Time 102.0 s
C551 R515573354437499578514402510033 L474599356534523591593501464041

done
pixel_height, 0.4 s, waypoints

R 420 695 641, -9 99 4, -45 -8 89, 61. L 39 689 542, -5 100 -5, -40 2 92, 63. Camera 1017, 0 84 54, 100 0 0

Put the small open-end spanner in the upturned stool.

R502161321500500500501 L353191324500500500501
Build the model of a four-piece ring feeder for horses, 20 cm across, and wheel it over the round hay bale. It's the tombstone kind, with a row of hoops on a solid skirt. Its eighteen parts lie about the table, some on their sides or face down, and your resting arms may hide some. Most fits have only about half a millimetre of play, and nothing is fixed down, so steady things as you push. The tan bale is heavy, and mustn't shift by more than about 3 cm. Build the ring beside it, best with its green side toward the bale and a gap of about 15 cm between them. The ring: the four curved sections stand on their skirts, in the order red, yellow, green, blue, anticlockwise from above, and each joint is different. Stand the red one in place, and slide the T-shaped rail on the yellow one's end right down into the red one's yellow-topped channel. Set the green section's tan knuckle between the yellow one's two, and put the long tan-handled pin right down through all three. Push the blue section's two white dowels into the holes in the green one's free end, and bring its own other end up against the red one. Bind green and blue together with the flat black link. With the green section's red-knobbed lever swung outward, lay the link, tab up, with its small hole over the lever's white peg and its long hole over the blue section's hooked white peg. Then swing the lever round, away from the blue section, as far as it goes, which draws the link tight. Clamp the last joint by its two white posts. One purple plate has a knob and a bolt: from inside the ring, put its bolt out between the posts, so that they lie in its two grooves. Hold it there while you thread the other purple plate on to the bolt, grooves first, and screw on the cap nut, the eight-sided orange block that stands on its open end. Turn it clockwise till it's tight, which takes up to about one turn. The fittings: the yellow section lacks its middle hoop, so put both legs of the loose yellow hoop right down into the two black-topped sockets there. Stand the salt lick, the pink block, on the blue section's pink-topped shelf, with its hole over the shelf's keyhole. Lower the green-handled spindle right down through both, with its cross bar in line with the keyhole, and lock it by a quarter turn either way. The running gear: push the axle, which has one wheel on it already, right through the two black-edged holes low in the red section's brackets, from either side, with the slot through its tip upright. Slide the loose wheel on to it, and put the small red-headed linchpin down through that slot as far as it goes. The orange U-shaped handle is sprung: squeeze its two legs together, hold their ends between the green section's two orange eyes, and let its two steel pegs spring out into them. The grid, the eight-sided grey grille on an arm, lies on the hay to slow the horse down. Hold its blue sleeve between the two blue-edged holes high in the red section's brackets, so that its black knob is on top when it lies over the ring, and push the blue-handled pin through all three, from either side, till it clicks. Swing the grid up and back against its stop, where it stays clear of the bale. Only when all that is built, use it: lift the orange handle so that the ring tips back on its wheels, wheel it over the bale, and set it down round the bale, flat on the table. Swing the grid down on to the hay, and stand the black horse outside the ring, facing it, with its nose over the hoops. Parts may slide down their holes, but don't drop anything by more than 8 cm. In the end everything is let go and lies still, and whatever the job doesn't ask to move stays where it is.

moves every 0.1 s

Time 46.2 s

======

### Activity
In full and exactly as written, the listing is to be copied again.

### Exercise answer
Time 102.0 s
C551 R515573354437499578514402510033 L474599356534523591593501464041

done
pixel_height, 0.4 s, waypoints

R 420 695 641, -9 99 4, -45 -8 89, 61. L 39 689 542, -5 100 -5, -40 2 92, 63. Camera 1017, 0 84 54, 100 0 0

Put the small open-end spanner in the upturned stool.

R502161321500500500501 L353191324500500500501
Build the model of a four-piece ring feeder for horses, 20 cm across, and wheel it over the round hay bale. It's the tombstone kind, with a row of hoops on a solid skirt. Its eighteen parts lie about the table, some on their sides or face down, and your resting arms may hide some. Most fits have only about half a millimetre of play, and nothing is fixed down, so steady things as you push. The tan bale is heavy, and mustn't shift by more than about 3 cm. Build the ring beside it, best with its green side toward the bale and a gap of about 15 cm between them. The ring: the four curved sections stand on their skirts, in the order red, yellow, green, blue, anticlockwise from above, and each joint is different. Stand the red one in place, and slide the T-shaped rail on the yellow one's end right down into the red one's yellow-topped channel. Set the green section's tan knuckle between the yellow one's two, and put the long tan-handled pin right down through all three. Push the blue section's two white dowels into the holes in the green one's free end, and bring its own other end up against the red one. Bind green and blue together with the flat black link. With the green section's red-knobbed lever swung outward, lay the link, tab up, with its small hole over the lever's white peg and its long hole over the blue section's hooked white peg. Then swing the lever round, away from the blue section, as far as it goes, which draws the link tight. Clamp the last joint by its two white posts. One purple plate has a knob and a bolt: from inside the ring, put its bolt out between the posts, so that they lie in its two grooves. Hold it there while you thread the other purple plate on to the bolt, grooves first, and screw on the cap nut, the eight-sided orange block that stands on its open end. Turn it clockwise till it's tight, which takes up to about one turn. The fittings: the yellow section lacks its middle hoop, so put both legs of the loose yellow hoop right down into the two black-topped sockets there. Stand the salt lick, the pink block, on the blue section's pink-topped shelf, with its hole over the shelf's keyhole. Lower the green-handled spindle right down through both, with its cross bar in line with the keyhole, and lock it by a quarter turn either way. The running gear: push the axle, which has one wheel on it already, right through the two black-edged holes low in the red section's brackets, from either side, with the slot through its tip upright. Slide the loose wheel on to it, and put the small red-headed linchpin down through that slot as far as it goes. The orange U-shaped handle is sprung: squeeze its two legs together, hold their ends between the green section's two orange eyes, and let its two steel pegs spring out into them. The grid, the eight-sided grey grille on an arm, lies on the hay to slow the horse down. Hold its blue sleeve between the two blue-edged holes high in the red section's brackets, so that its black knob is on top when it lies over the ring, and push the blue-handled pin through all three, from either side, till it clicks. Swing the grid up and back against its stop, where it stays clear of the bale. Only when all that is built, use it: lift the orange handle so that the ring tips back on its wheels, wheel it over the bale, and set it down round the bale, flat on the table. Swing the grid down on to the hay, and stand the black horse outside the ring, facing it, with its nose over the hoops. Parts may slide down their holes, but don't drop anything by more than 8 cm. In the end everything is let go and lies still, and whatever the job doesn't ask to move stays where it is.

moves every 0.1 s

Time 46.2 s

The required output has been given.